Indeed, what was refreshing about Obama’s speech in Cairo was the fact that he expressed his support for the spread of democracy in the region while emphasising that any such transitions would not be steered by the United States.  He approached the subject with sensitivity — by first acknowledging that it has become a thorny one, “I know there has been controversy about the promotion of democracy in recent years, and much of this controversy is connected to the war in Iraq.  So let me be clear: No system of government can or should be imposed by one nation by any other.”  Obama recognised that meaningful political reform can only be achieved from within, and that it may take on many forms.  He said, “Each nation gives life to this principle [of representative government] in its own way, grounded in the traditions of its own people.  America does not presume to know what is best for everyone, just as we would not presume to pick the outcome of a peaceful election.”  The 44th US president proceeded to quote its third, Thomas Jefferson, “I hope that our wisdom will grow with our power, and teach us that the less we use our power the greater it will be.”

Obama also made it clear that if a struggle to oust a repressive regime should fail and a humanitarian crisis ensue, the U.S. would act according to the consensus of the United Nations (nevertheless, Obama placed sanctions on Libyan dictator Gaddafi’s assets two days before the UN passed an unanimous resolution to do so).  America “cannot impose peace,” he said, but would “align our policies with those who pursue peace.”  After concluding his remarks on democracy, a member of the audience in Cairo yelled out, “Barack Obama, we love you!”
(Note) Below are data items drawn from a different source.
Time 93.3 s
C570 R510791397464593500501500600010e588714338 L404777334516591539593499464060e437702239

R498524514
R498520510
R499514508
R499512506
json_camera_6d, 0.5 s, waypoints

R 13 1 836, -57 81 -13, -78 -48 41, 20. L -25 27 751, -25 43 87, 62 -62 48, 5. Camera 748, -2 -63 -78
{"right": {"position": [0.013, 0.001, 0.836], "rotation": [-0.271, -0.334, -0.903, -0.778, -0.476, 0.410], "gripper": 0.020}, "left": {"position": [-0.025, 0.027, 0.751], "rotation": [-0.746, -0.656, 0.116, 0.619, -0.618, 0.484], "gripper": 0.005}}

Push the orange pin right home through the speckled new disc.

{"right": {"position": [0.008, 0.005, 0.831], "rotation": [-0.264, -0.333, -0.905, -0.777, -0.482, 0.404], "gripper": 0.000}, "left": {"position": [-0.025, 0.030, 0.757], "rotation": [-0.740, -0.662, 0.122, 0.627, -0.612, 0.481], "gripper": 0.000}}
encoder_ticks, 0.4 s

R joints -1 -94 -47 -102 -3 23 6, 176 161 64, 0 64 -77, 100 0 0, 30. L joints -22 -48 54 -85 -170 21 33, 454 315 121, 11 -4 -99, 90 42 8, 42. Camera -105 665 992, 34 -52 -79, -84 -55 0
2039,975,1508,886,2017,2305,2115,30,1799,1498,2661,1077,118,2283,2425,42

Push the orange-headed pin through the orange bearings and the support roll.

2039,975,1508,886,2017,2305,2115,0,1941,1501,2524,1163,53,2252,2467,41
Obama’s approach to the uprisings in the Middle East reflects an awareness that the region has tired of the colonialism to which it owes its very name.  In Cairo, he said, “More recently, tension has been fed by colonialism that denied rights and opportunities to many Muslims…”  Meddling, irrespective of the potential to disguise it, is out.  Why?  Because America didn’t like it either. When re-branding America to the Muslim world and beyond, Obama reminded his audience that the US was “born out of revolution against an empire” – that same British empire (plus a French one) that partitioned the Middle East into separate nations following the First World War, and retained a colonial presence until the 1970s – from which point the US (and its endorsed dictatorships) largely took over.  When Obama campaigned for the US presidency on the basis that he represented change, why can’t we believe that he meant it?